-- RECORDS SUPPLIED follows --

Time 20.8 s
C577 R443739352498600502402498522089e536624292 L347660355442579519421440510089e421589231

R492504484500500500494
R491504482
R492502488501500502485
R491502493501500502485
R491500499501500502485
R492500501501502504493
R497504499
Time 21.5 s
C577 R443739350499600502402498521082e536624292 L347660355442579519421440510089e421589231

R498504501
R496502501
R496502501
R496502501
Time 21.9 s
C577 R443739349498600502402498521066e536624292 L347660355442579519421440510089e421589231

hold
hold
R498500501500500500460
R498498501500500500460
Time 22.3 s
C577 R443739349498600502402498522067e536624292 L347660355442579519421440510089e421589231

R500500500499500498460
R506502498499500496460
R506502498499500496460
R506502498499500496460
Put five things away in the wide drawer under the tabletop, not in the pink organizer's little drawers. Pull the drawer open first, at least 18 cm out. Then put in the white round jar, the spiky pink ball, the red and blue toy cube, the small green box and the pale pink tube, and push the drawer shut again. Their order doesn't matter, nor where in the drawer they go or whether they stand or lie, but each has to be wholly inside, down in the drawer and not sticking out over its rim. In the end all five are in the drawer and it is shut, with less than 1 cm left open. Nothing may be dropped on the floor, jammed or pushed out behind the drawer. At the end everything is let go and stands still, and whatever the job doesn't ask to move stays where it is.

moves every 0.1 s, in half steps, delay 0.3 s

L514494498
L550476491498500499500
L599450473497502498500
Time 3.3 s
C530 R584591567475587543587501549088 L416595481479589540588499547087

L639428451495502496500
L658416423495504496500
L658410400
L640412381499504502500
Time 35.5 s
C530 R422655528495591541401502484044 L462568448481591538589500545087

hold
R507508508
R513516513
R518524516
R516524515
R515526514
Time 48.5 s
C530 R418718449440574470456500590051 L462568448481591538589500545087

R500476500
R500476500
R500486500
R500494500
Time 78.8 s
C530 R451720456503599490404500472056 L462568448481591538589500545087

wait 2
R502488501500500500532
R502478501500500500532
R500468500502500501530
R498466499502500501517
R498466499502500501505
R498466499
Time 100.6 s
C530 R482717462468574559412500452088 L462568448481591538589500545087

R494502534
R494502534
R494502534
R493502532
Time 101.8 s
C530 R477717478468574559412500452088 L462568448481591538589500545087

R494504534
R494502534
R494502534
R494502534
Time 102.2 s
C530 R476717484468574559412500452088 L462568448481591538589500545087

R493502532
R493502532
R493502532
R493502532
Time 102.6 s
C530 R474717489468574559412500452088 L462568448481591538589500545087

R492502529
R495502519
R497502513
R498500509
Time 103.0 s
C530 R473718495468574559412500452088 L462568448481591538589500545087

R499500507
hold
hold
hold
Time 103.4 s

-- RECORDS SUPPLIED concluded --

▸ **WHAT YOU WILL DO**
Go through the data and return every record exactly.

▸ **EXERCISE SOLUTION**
Time 20.8 s
C577 R443739352498600502402498522089e536624292 L347660355442579519421440510089e421589231

R492504484500500500494
R491504482
R492502488501500502485
R491502493501500502485
R491500499501500502485
R492500501501502504493
R497504499
Time 21.5 s
C577 R443739350499600502402498521082e536624292 L347660355442579519421440510089e421589231

R498504501
R496502501
R496502501
R496502501
Time 21.9 s
C577 R443739349498600502402498521066e536624292 L347660355442579519421440510089e421589231

hold
hold
R498500501500500500460
R498498501500500500460
Time 22.3 s
C577 R443739349498600502402498522067e536624292 L347660355442579519421440510089e421589231

R500500500499500498460
R506502498499500496460
R506502498499500496460
R506502498499500496460
Put five things away in the wide drawer under the tabletop, not in the pink organizer's little drawers. Pull the drawer open first, at least 18 cm out. Then put in the white round jar, the spiky pink ball, the red and blue toy cube, the small green box and the pale pink tube, and push the drawer shut again. Their order doesn't matter, nor where in the drawer they go or whether they stand or lie, but each has to be wholly inside, down in the drawer and not sticking out over its rim. In the end all five are in the drawer and it is shut, with less than 1 cm left open. Nothing may be dropped on the floor, jammed or pushed out behind the drawer. At the end everything is let go and stands still, and whatever the job doesn't ask to move stays where it is.

moves every 0.1 s, in half steps, delay 0.3 s

L514494498
L550476491498500499500
L599450473497502498500
Time 3.3 s
C530 R584591567475587543587501549088 L416595481479589540588499547087

L639428451495502496500
L658416423495504496500
L658410400
L640412381499504502500
Time 35.5 s
C530 R422655528495591541401502484044 L462568448481591538589500545087

hold
R507508508
R513516513
R518524516
R516524515
R515526514
Time 48.5 s
C530 R418718449440574470456500590051 L462568448481591538589500545087

R500476500
R500476500
R500486500
R500494500
Time 78.8 s
C530 R451720456503599490404500472056 L462568448481591538589500545087

wait 2
R502488501500500500532
R502478501500500500532
R500468500502500501530
R498466499502500501517
R498466499502500501505
R498466499
Time 100.6 s
C530 R482717462468574559412500452088 L462568448481591538589500545087

R494502534
R494502534
R494502534
R493502532
Time 101.8 s
C530 R477717478468574559412500452088 L462568448481591538589500545087

R494504534
R494502534
R494502534
R494502534
Time 102.2 s
C530 R476717484468574559412500452088 L462568448481591538589500545087

R493502532
R493502532
R493502532
R493502532
Time 102.6 s
C530 R474717489468574559412500452088 L462568448481591538589500545087

R492502529
R495502519
R497502513
R498500509
Time 103.0 s
C530 R473718495468574559412500452088 L462568448481591538589500545087

R499500507
hold
hold
hold
Time 103.4 s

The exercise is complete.